We desperately need political leaders who understand both the perils and possibilities of technology and who do not simply accept what they are told by Big Tech as inevitable. We need guardrails and regulation and we need them now.
But I see no signs of that leadership being anywhere near what is required for a fit-for-purpose government that puts the needs of its people first.
Whose line is being peddled when the Prime Minister launches an “AI opportunities action plan” designed to “mainline AI into the veins of the UK”? Who do those words serve?
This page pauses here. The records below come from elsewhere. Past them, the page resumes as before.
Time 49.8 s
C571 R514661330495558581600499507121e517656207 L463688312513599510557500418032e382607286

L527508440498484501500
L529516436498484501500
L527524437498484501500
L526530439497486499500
The citizens he represents or the companies now embedded into the very heart of UK government, such as:
- Anthropic – creating AI assistants for public services;
- Google Deep Mind – accelerating AI adoption in public services, national science research, and security;
- CoreWeave and Nscale – backed by Nvidia;
- Cohere – working on AI in defence contexts;
- Faculty AI – developing AI for military and drone technologies;
- Microsoft – Copilot tools for increased Whitehall efficiency;
- Meta – building tools for high-security use cases in the public sector.
And of course Palantir, the beneficiary of a directly awarded Ministry of Defence agreement valued at £240m for “data analytics capabilities supporting critical strategic, tactical and live operational decision making across classifications” over three years”.
The question is, where does the power now lie? Is it with our elected governments tasked with protecting us or with the non-elected men who control the government’s technical architecture, R&D and data? You don’t need to be a rocket scientist to know the answer to that question.